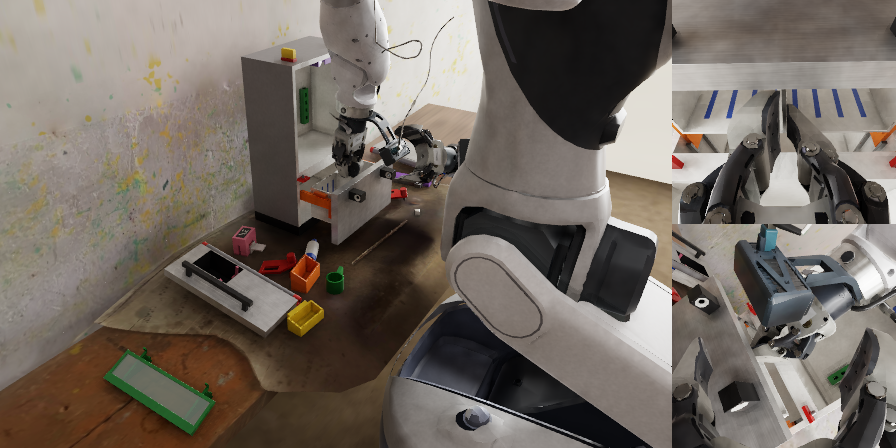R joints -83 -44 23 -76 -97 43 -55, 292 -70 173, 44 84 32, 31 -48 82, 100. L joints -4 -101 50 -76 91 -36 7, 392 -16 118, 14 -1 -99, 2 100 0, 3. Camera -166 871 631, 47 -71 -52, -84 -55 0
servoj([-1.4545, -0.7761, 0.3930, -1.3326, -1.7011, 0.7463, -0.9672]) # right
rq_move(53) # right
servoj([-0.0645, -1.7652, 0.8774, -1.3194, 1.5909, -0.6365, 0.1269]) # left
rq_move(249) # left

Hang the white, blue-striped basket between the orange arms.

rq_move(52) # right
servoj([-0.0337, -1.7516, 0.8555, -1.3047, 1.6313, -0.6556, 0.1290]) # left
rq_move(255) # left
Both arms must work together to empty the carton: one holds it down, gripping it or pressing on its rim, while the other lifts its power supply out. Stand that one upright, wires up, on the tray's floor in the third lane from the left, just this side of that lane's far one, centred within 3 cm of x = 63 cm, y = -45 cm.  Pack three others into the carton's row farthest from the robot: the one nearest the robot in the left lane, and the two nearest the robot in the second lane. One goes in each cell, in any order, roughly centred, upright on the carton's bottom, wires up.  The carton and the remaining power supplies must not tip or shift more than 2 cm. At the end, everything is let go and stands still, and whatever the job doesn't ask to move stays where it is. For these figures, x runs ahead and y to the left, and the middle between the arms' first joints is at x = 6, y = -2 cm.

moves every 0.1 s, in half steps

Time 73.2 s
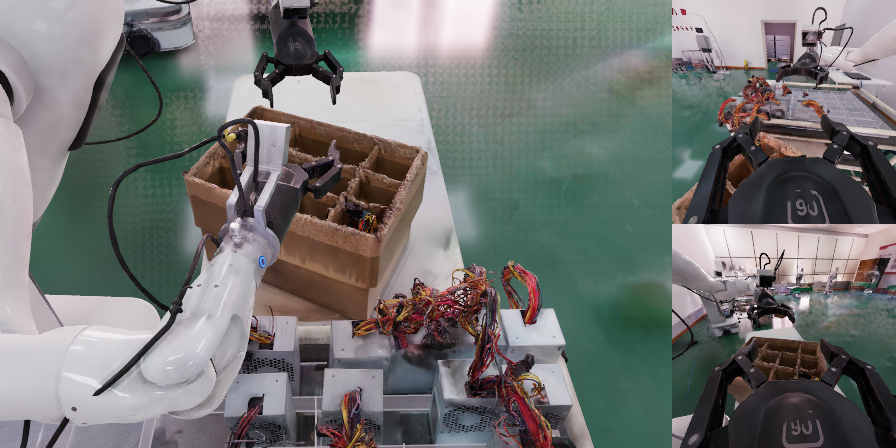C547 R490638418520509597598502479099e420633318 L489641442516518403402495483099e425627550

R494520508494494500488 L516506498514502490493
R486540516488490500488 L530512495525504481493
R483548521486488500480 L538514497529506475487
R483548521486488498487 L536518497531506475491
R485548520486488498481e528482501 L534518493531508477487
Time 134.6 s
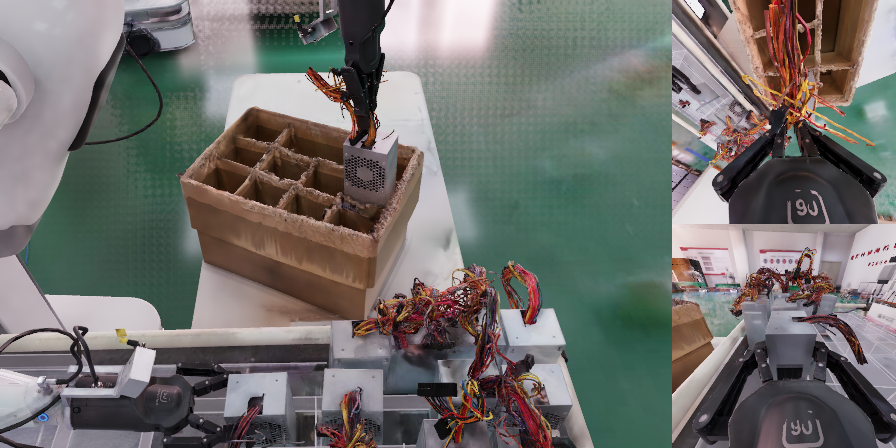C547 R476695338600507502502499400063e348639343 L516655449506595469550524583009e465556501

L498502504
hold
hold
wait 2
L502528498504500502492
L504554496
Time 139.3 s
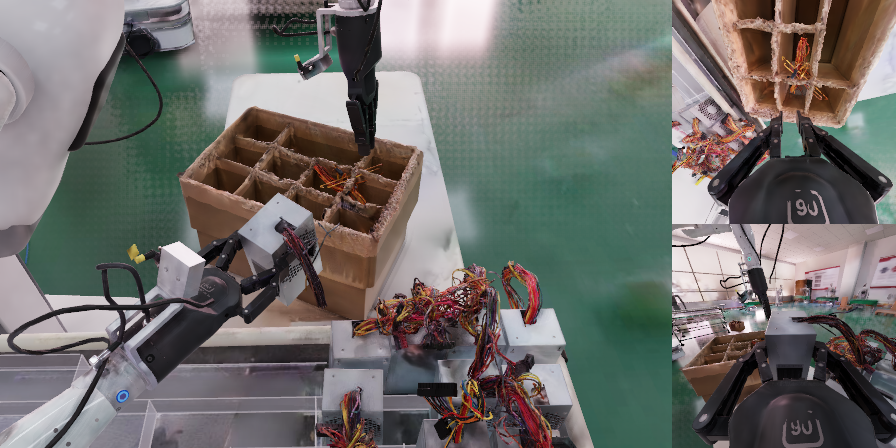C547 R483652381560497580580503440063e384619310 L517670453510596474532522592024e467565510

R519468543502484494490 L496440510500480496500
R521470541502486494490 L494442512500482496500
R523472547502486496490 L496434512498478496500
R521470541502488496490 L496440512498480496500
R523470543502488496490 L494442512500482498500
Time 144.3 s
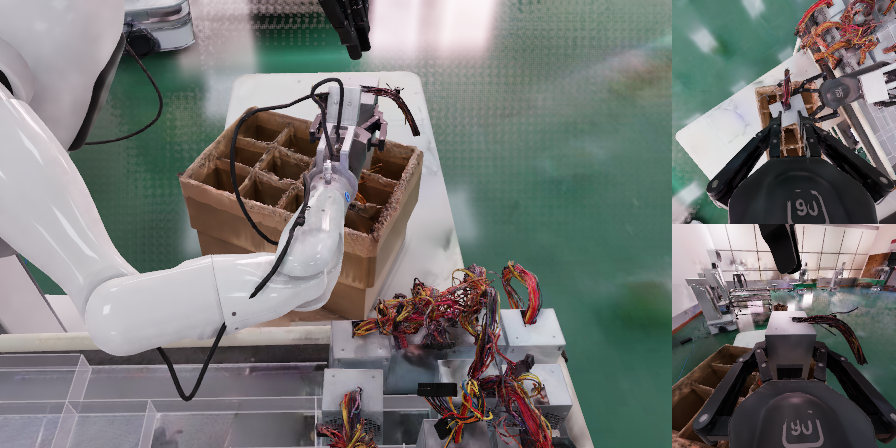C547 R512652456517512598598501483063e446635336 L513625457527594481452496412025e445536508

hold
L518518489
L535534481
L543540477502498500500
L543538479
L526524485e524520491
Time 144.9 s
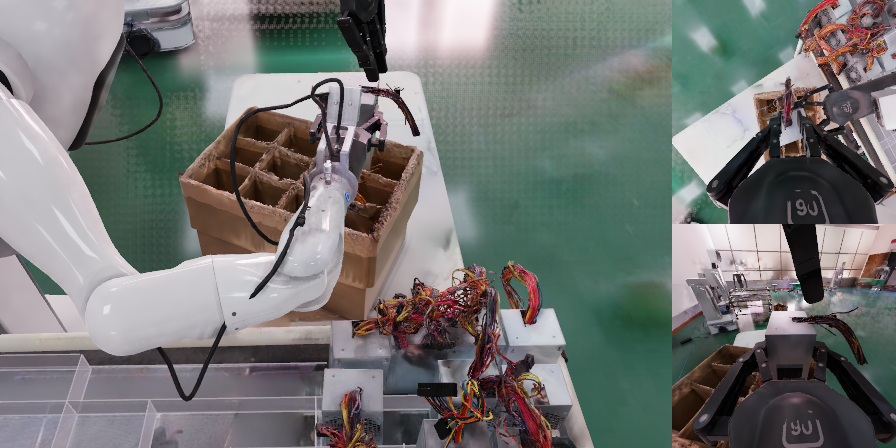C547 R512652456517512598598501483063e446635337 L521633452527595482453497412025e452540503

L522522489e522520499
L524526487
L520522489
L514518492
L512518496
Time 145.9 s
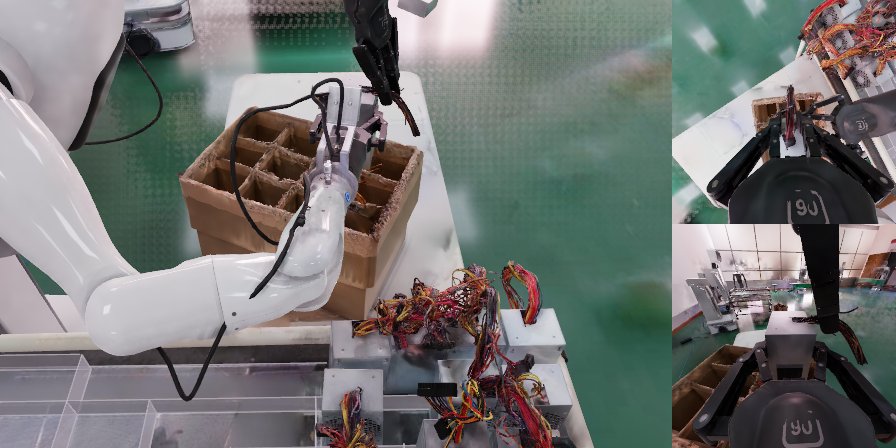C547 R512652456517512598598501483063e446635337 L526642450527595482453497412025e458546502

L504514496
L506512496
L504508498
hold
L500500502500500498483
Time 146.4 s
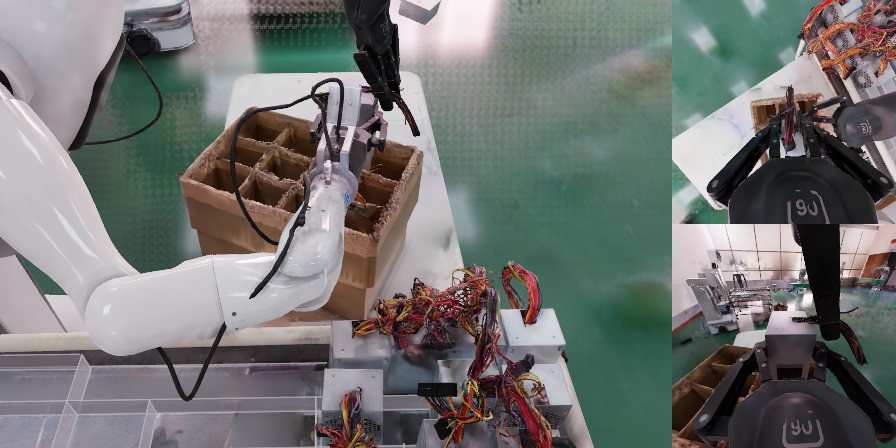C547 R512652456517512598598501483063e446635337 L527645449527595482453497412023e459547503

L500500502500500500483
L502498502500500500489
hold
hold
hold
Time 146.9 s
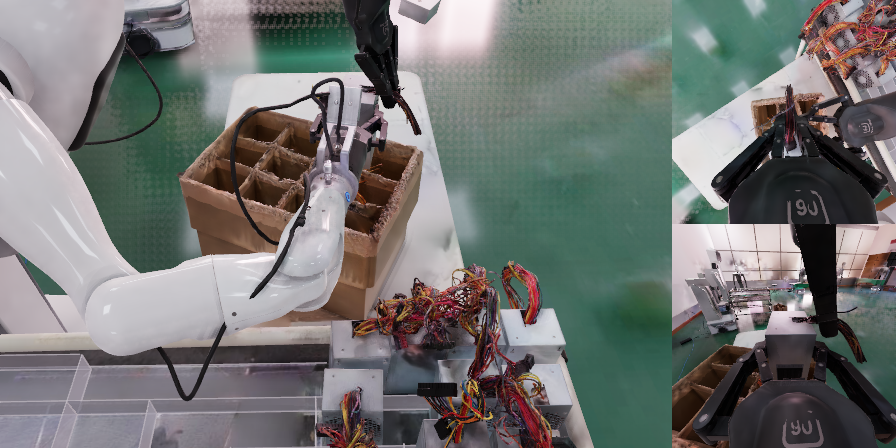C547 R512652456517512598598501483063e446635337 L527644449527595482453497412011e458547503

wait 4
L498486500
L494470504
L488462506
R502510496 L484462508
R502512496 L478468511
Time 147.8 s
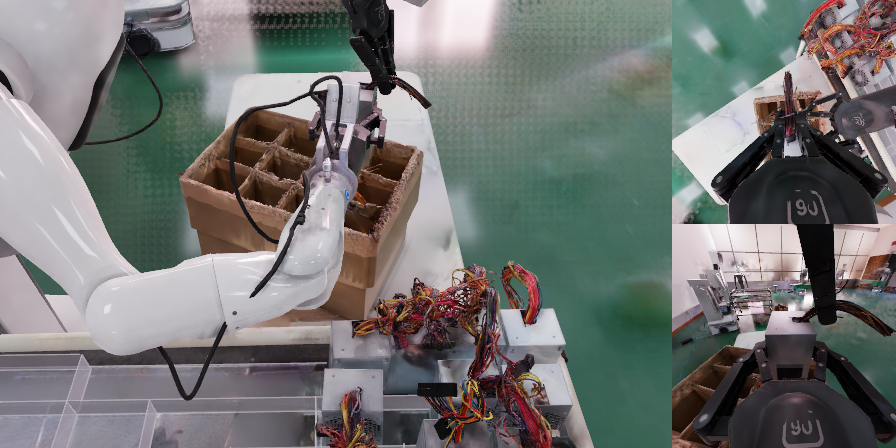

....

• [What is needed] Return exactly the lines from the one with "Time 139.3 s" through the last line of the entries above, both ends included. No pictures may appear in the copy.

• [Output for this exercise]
Time 139.3 s
C547 R483652381560497580580503440063e384619310 L517670453510596474532522592024e467565510

R519468543502484494490 L496440510500480496500
R521470541502486494490 L494442512500482496500
R523472547502486496490 L496434512498478496500
R521470541502488496490 L496440512498480496500
R523470543502488496490 L494442512500482498500
Time 144.3 s
C547 R512652456517512598598501483063e446635336 L513625457527594481452496412025e445536508

hold
L518518489
L535534481
L543540477502498500500
L543538479
L526524485e524520491
Time 144.9 s
C547 R512652456517512598598501483063e446635337 L521633452527595482453497412025e452540503

L522522489e522520499
L524526487
L520522489
L514518492
L512518496
Time 145.9 s
C547 R512652456517512598598501483063e446635337 L526642450527595482453497412025e458546502

L504514496
L506512496
L504508498
hold
L500500502500500498483
Time 146.4 s
C547 R512652456517512598598501483063e446635337 L527645449527595482453497412023e459547503

L500500502500500500483
L502498502500500500489
hold
hold
hold
Time 146.9 s
C547 R512652456517512598598501483063e446635337 L527644449527595482453497412011e458547503

wait 4
L498486500
L494470504
L488462506
R502510496 L484462508
R502512496 L478468511
Time 147.8 s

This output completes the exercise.